I couldn't bear the thought.

John was right.

We had to kill ourselves.

But how? We were in a high school English classroom. We didn't have any guns, or poison. The fall wasn't high enough an death via asphyxiation wasn't a realistic outcome, it would be too difficult.

"John? What do we do?" I asked, standing and watching him rummage around the classroom.

"Just a second- I'm looking."

"The cops-"

"Fuck the cops. They're a group of french assholes slowly taking over America. We'll be gone before they even get close to us. Any ways, we've thrown them off their rhythm. We have a little while to figure something out."

"If we're going to kill ourselves..." was I really on board with this? My voice was shaky. "...how should we do it?" 

"I'm trying to figure that out. How do you feel about lethal amounts of paper cuts?" 

I shook my head.

"Too slow. It should be quick."

"You're right. Look at you, so smart. " John smiled, putting the paper back and rummaging around some more.

The quiet set in and I fell into my reflective state.

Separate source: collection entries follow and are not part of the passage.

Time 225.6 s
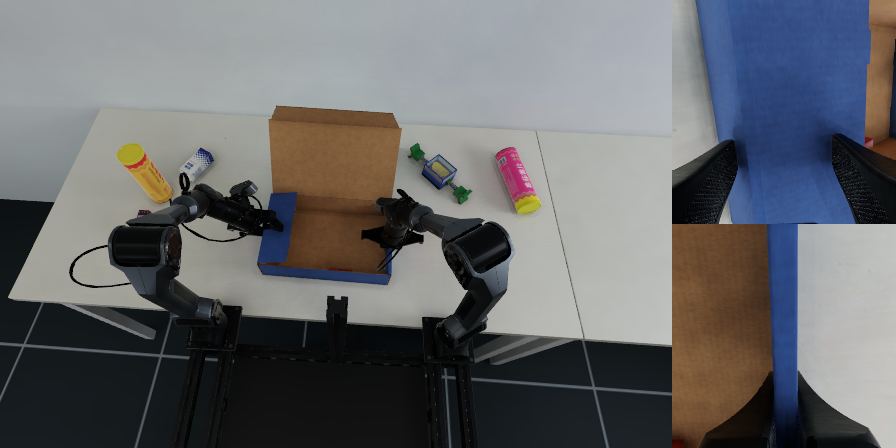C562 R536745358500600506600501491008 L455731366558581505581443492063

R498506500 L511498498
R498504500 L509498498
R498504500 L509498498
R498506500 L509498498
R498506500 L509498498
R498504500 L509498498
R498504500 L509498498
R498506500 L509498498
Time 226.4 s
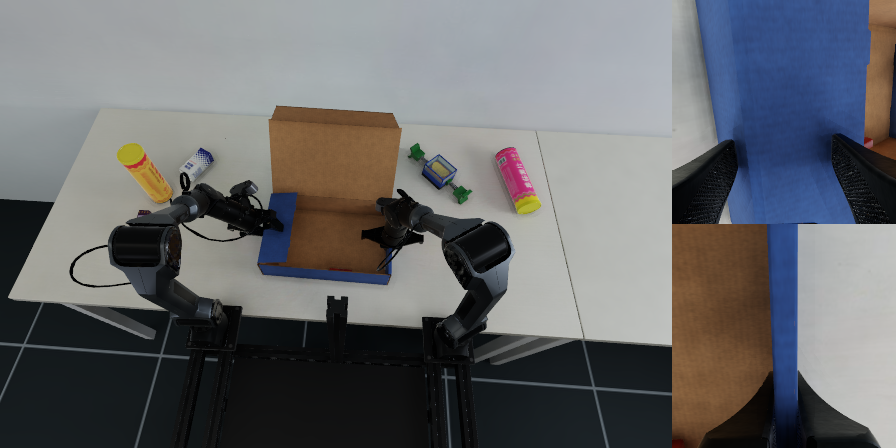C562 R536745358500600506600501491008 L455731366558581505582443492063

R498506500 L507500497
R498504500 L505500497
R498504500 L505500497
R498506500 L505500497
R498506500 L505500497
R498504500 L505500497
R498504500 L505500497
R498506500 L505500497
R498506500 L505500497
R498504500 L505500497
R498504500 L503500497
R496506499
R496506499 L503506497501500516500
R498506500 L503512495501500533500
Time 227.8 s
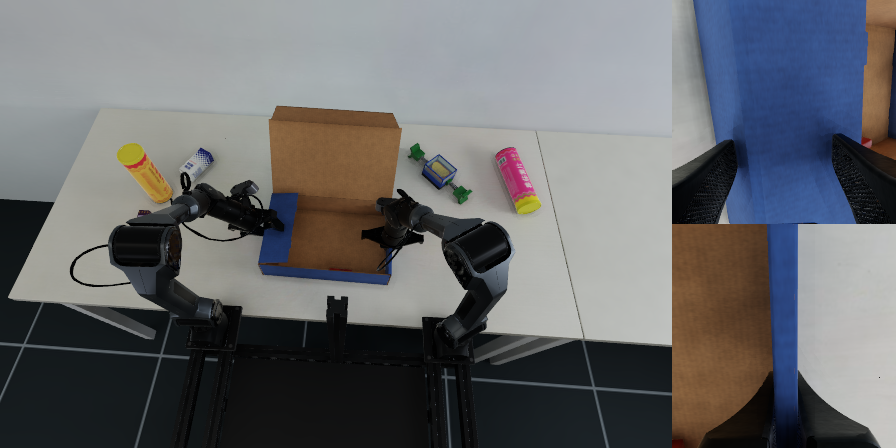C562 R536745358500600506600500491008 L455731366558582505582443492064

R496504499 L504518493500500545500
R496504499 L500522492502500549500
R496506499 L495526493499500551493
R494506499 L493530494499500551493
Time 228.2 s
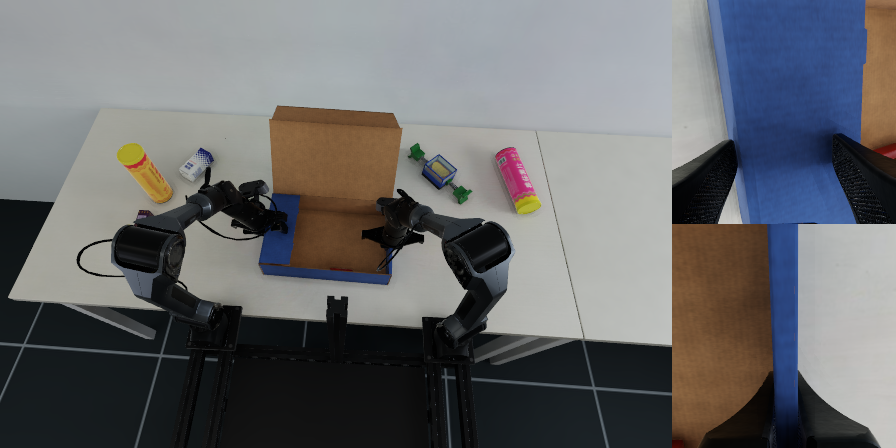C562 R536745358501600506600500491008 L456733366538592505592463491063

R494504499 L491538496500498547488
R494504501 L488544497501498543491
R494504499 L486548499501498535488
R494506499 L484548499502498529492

I realized I had never been at the school during weekend. I was too basic to be part of any clubs, so I never frequented the school during closing hours, unlike the theater kids, who practically lived in the damn building. I sort of regretted it. I would have always loved to see the school while it slept. While the only light that got in was the light of the evening sun, rich, golden light that would hug the painted brick walls and creep into even the most obscure corners, be it only for an iota of a second. Light that was momentarily interrupted by a bird flying by, perhaps off the roof of the building. The light that crossed the same path day after wretched day, and would continue to glow long after I died, and John died.

A silent but visceral emotion flooded my body. 

I didn't want to die.

I didn't want to die! 

I wasn't ready to go yet!

I want to be eternal like the sun.

"Y/N?" John asked, snapping me out of my sickening mindset. 

"What?" I asked, asunder.

"What about this?"

He held up a pair of juvenile yellow craft scissors.

"What the fuck am I supposed to do with that?" I asked.

"I just thought.."

"No John..I know," I said, not wanting to comply to what he was insinuating. "If that's the only thing...I guess it'll do."

The fear really started to amp up now. 

"Wait-" I said, backing up. "How do you wanna go about this?"